Hybrydy oraz auta elektryczne powoli stają się motoryzacyjną codziennością. Zupełnie nowy Volkswagen Golf GTE to hybryda typu plug-in o sportowym zacięciu. Golfa GTI nikomu przedstawiać nie trzeba. To ikona hot hatchy, oferowana już w ósmym wcieleniu. Oba auta wiele łączy. Ale też bardzo wiele dzieli.
Volkswagen Golf GTE zadebiutował w siódmej generacji niemieckiego kompaktu. Samochód wykazywał ekologiczną naturę charakterystyczną dla hybryd plug-in, ale potrafił zapewnić sportowe emocje. Ponad 200-konny układ napędowy dawał sporo frajdy podczas jazdy. Golf GTI zadebiutował kilkadziesiąt lat temu. Już wówczas oferowany był w pikantnej wersji z trzema magicznymi literkami na grillu. Od tamtej pory każda kolejna generacja Golfa dostępna była w wersji GTI.
Znajdź różnice
Na pierwszy rzut oka dwa prezentowane samochody niewiele różni. W obu mamy taki sam przedni zderzak z charakterystycznymi światłami przeciwmgłowymi. Taki sam jest również grill, który jednak wyróżnia detal charakterystyczny dla danej wersji. Odmiana GTI ma czerwony pasek ciągnący się przez całą szerokość grilla. To znak szczególny, który pojawił się już w pierwszym Golfie GTI. Kolorem odmiany GTE jest natomiast niebieski. I to właśnie taką barwę ma wstawka w przednim grillu tego modelu.

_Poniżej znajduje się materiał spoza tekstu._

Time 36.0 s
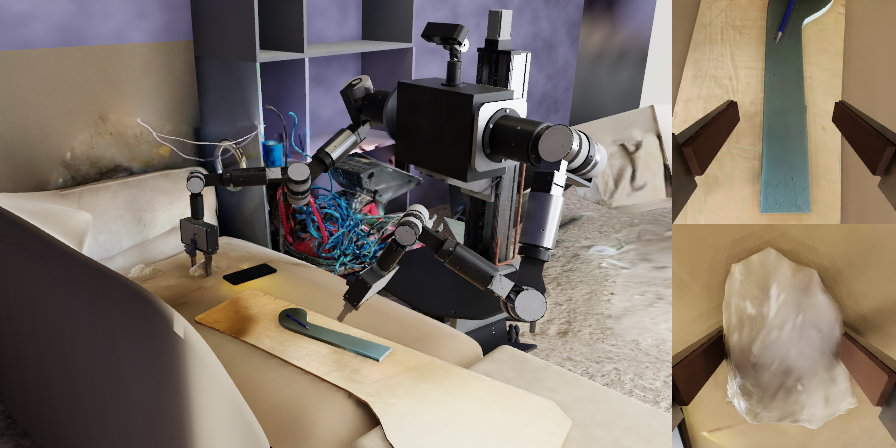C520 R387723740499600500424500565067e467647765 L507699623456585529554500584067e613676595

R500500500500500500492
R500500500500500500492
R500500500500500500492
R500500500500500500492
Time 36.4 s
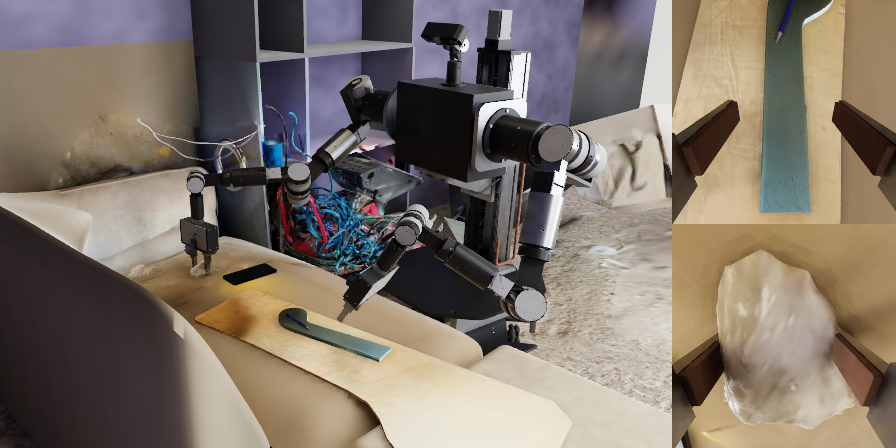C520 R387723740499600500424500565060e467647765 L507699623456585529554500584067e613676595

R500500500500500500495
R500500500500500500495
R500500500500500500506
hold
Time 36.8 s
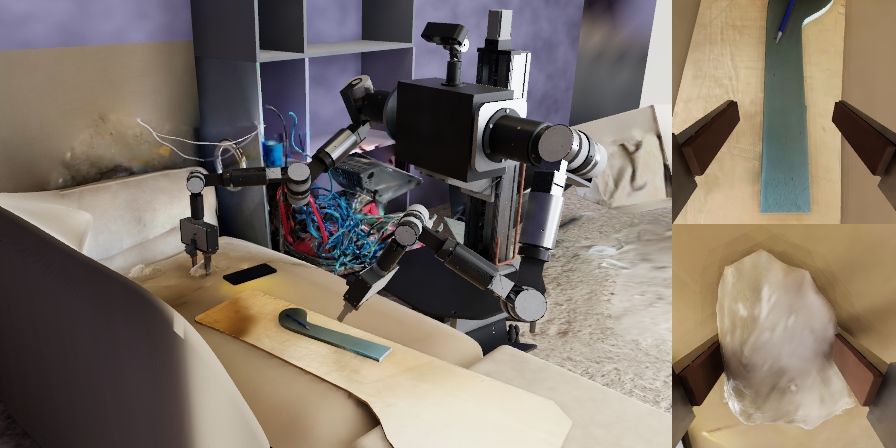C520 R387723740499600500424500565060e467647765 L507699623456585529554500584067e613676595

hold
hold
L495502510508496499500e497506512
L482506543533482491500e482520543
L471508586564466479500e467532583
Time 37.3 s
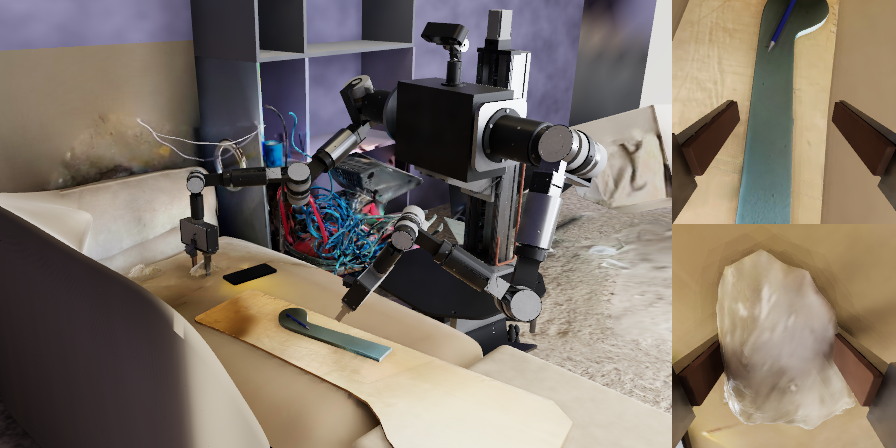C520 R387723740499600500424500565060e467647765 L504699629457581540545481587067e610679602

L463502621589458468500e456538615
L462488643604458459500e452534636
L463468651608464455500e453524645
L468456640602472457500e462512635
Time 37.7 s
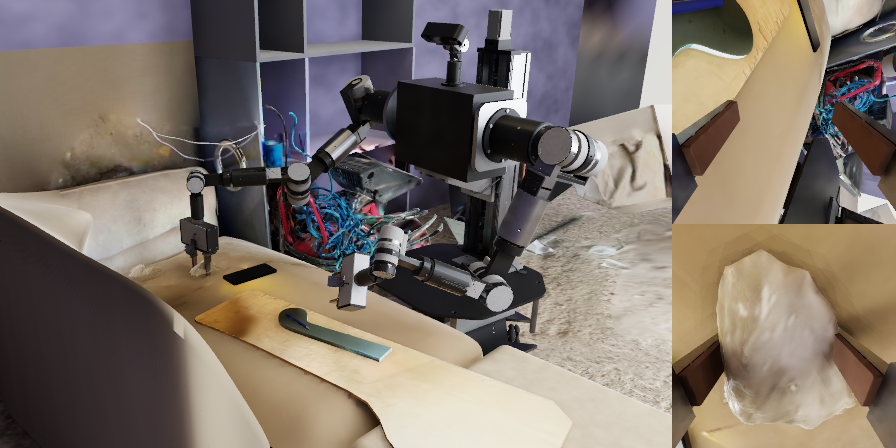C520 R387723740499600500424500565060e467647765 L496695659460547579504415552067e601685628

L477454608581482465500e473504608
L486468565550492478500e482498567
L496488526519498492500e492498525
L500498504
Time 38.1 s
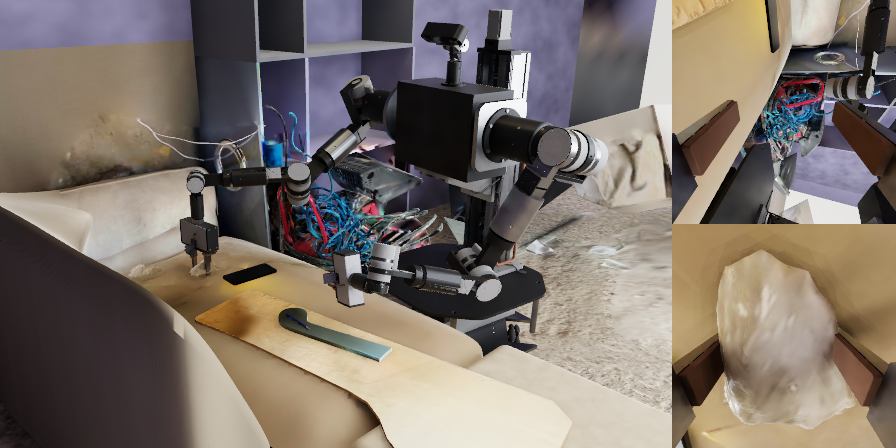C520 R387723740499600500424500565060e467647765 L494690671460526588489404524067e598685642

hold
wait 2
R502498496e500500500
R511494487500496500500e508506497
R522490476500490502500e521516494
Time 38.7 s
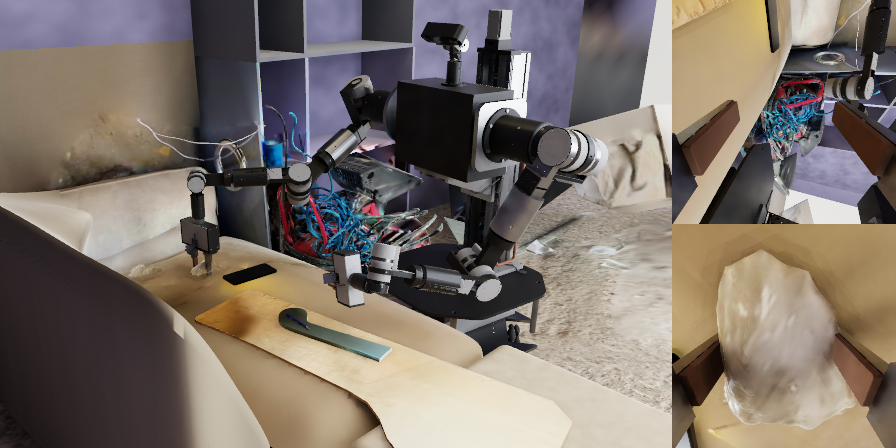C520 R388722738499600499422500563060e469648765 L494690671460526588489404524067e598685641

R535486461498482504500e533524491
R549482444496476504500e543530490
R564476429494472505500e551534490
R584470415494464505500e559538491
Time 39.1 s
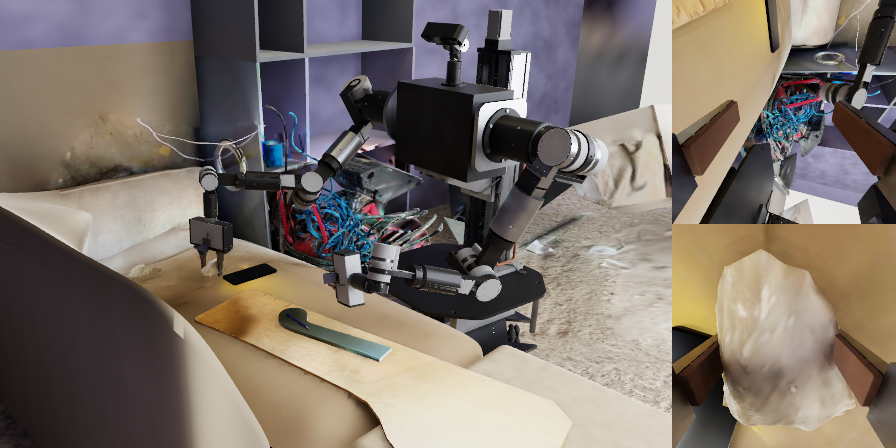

Profile obu aut są praktycznie identyczne. Jedyną różnicę stanowi klapka przykrywająca złącze do ładowania, której w odmianie GTI oczywiście nie znajdziemy. W GTE nie ma natomiast widocznych końcówek układu wydechowego. Dwie duże, szeroko rozstawione rury są charakterystyczne dla GTI.
Nowoczesność vs. klasyka
Wnętrze ósmej generacji Golfa przeszło olbrzymią metamorfozę. Volkswagen zburzył panujący dotychczas ład znany z szóstki i siódemki, stawiając wszystko na jedną kartę, czyli na obsługę dotykową.
Przyciski zostały ograniczone do minimum. Nawet klasyczny panel klimatyzacji musiał uznać wyższość paneli dotykowych. System multimedialny ma nową szatę graficzną i obsługiwany jest oczywiście tylko za pośrednictwem ekranu dotykowego lub przycisków na kierownicy. Á propos kierownicy. W jej dolnej części znalazło się miejsce na jedyny element podkreślający wyjątkowość danej wersji – logo GTE z niebieską lub GTI czerwoną obwódką.
Nowością są także wirtualne zegary, a dokładniej jeden z trybów, którego brak w bardziej sztampowych wersjach nowego Golfa. Ustawienie z dużym centralnym wirtualnym obrotomierzem prezentuje się bardzo bojowo.
W tym całym zalewie technologicznych nowości Niemcy nie zapomnieli o klasyce. Golf VIII GTI w dalszym ciągu ma tapicerkę w kratę! GTE też zresztą taką ma, tylko zamiast czerwonych kolorowych wstawek są niebieskie.